Mingi had his eyes closed, and I had to change his clothes so he could sleep comfortably. I slowly unbuttoned his shirt, but when I removed it, I immediately noticed a hickey on his chest, causing me to stop for a minute.

I smelled the shirt he was wearing, and it had the scent of a woman's perfume.

My heart shattered into pieces, and I fought back the urge to cry. I quickly dressed Mingi and adjusted his position on the bed.

"I love you so much," I said with tears streaming down my face as I kissed his forehead before leaving our former bedroom, which now belonged solely to him.

I returned to the maid's room, which is now my room. Mingi sent our maids back to their own homes, and now I'm the one taking care and cleaning of the entire house.

I lay on the bed and let all the pain overwhelm me. Mingi is cheating on me, and it all started when he wrongly thought I was cheating on him with my best friend, Mark.
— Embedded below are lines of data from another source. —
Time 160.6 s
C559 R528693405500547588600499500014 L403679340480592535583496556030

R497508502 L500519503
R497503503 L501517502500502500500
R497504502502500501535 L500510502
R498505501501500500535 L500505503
Nothing happened between me and Mark. I don't know how we ended up waking up together without wearing any clothes, but we both know nothing happened between us, even though we were both drunk.

I don't know how we ended up in this situation, and I still regret the sin that I never committed.
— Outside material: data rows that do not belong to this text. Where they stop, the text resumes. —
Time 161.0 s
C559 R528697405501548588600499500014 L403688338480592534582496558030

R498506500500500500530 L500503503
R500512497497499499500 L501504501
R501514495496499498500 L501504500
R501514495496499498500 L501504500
In an instant, the Mingi who loved me so much disappeared. The Mingi who never physically hurt me, the Mingi who never hurt my feelings, the Mingi who promised he would never cheat on me.

Maybe Mingi will forgive me, I don't know for how long. He can hurt me as long as he wants,  if it makes him feel better. I'm okay with that.

I've been crying every day since that day. It's been almost five months of Mingi coming home drunk nearly every day, often with kiss marks on him—his neck or chest. But I endure the pain, even though it hurts a lot. I think I deserved it.

Even though I know he's trying to get revenge, it's fine. But even though I'm used to it, I can't help but feel hurt. I can't complain because they think I've done something wrong that I should regret.

I only have one friend, Mark, because ever since that day, Mingi has forbidden me from leaving the house. Hongjoong hyung is mad at me because of what I did.